Przypomnijmy – rozgrywki ENBL nie są absolutną nowością, jednak jeszcze nigdy tyle polskich klubów nie było ich częścią. Do rywalizacji zgłosiło się łącznie 12 ekip, aż 5 z Polski. To Enea Zastal BC Zielona Góra, BM Stal Ostrów Wielkopolski, Trefl Sopot, Polski Cukier Start Lublin oraz King Szczecin. Drużyny z Lublina i Zielonej Góry rozegrały już pierwsze mecze.

Całe rozgrywki zainicjowało spotkanie w Lublinie, które odbyło się w ubiegły wtorek. Wówczas podopieczni Artura Gronka dość pewnie pokonali TalLech Optibet – 83:68. W lubelskim zespole szczególnie wyróżniało się dwóch graczy – “Scoochie” Smith oraz Kregor Hermet.
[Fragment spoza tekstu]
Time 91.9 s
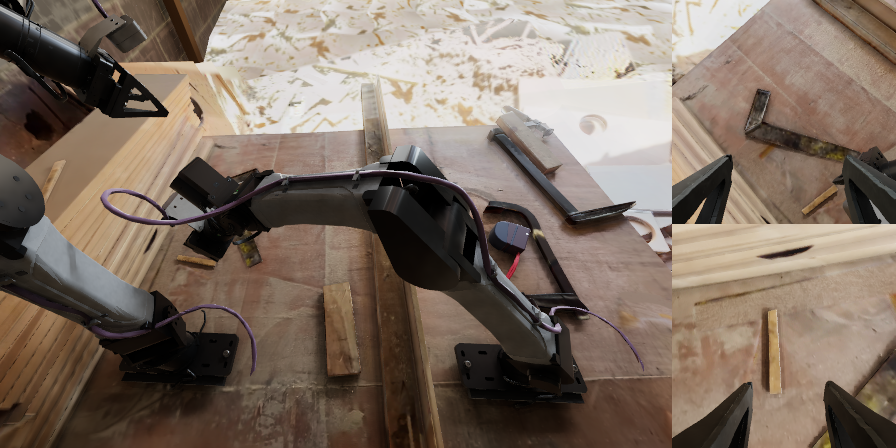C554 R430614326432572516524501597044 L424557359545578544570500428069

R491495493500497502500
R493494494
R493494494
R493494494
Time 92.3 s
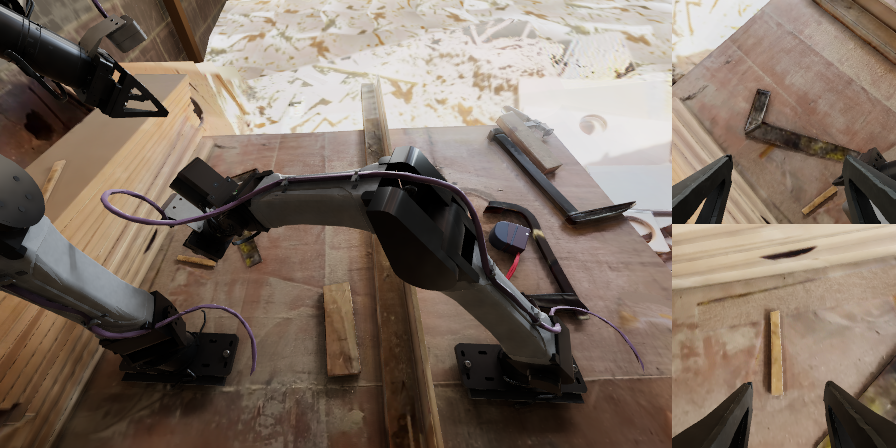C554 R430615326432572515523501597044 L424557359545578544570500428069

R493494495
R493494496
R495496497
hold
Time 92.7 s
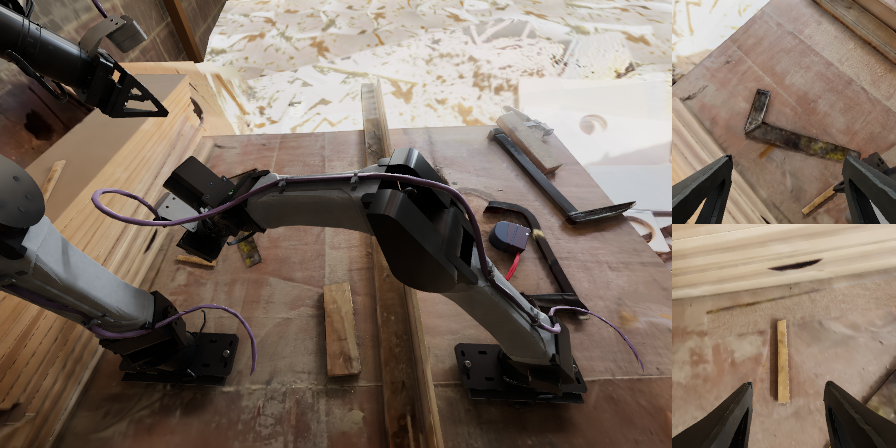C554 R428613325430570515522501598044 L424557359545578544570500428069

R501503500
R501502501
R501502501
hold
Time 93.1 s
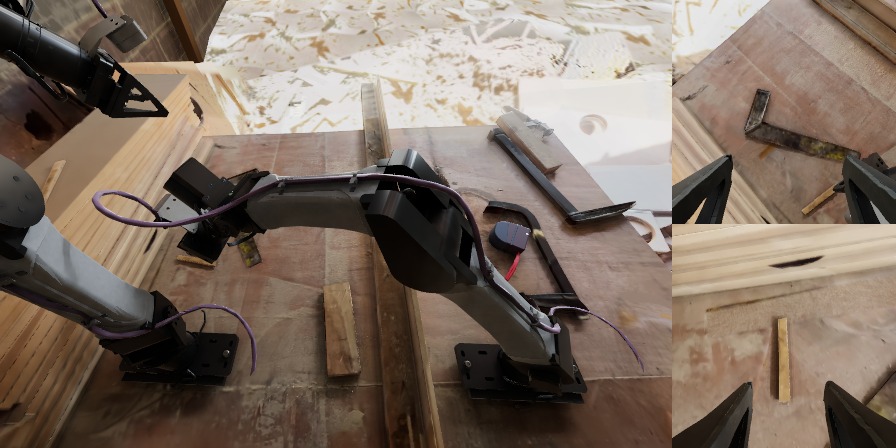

Co ciekawe, kilka dni później kontrakt z Estończykiem został rozwiązany.

Zastal swój udział w rywalizacji rozpoczął w sobotę. Pierwszym rywalem zielonogórzan był estoński BC Kalev / Cramo. Jest to ekipa, z którą Zastal grał w przeszłości w ramach ligi VTB. Od tego sezonu obie ekipy – solidarnie – nie są częścią rozgrywek.

Końcowy wynik (74:69) wskazuje na to, że byliśmy świadkami wyrównanego spotkania. Nic bardziej mylnego! Przed rozpoczęciem czwartej kwarty podopieczni Olivera Vidina prowadzili ponad 20 punktami. Sęk w tym, że podczas ostatnich dziesięciu minut zdołali zdobyć raptem 4 punkty, przez co w końcówce było gorąco.

Po zwycięstwie nadeszła jednak porażka. Zastal przegrał z drużyną z Kijowa – 74:63. Zielonogórzanie ostatni raz na prowadzeniu byli na początku drugiej kwarty. Od tej pory musieli gonić wynik. Pogoń była jednak nieudana, bo mecz zakończył się jedenastopunktową stratą.

Trener Vidin tego dnia mocno rotował zawodnikami – wykorzystał aż dziesięciu, a tylko jeden z nich spędził na parkiecie więcej niż 30 minut. Najlepszym zawodnikiem Zastalu był Alen Hadzibegović, który zakończył mecz z double-double na koncie – 14 oczek, 10 zbiórek.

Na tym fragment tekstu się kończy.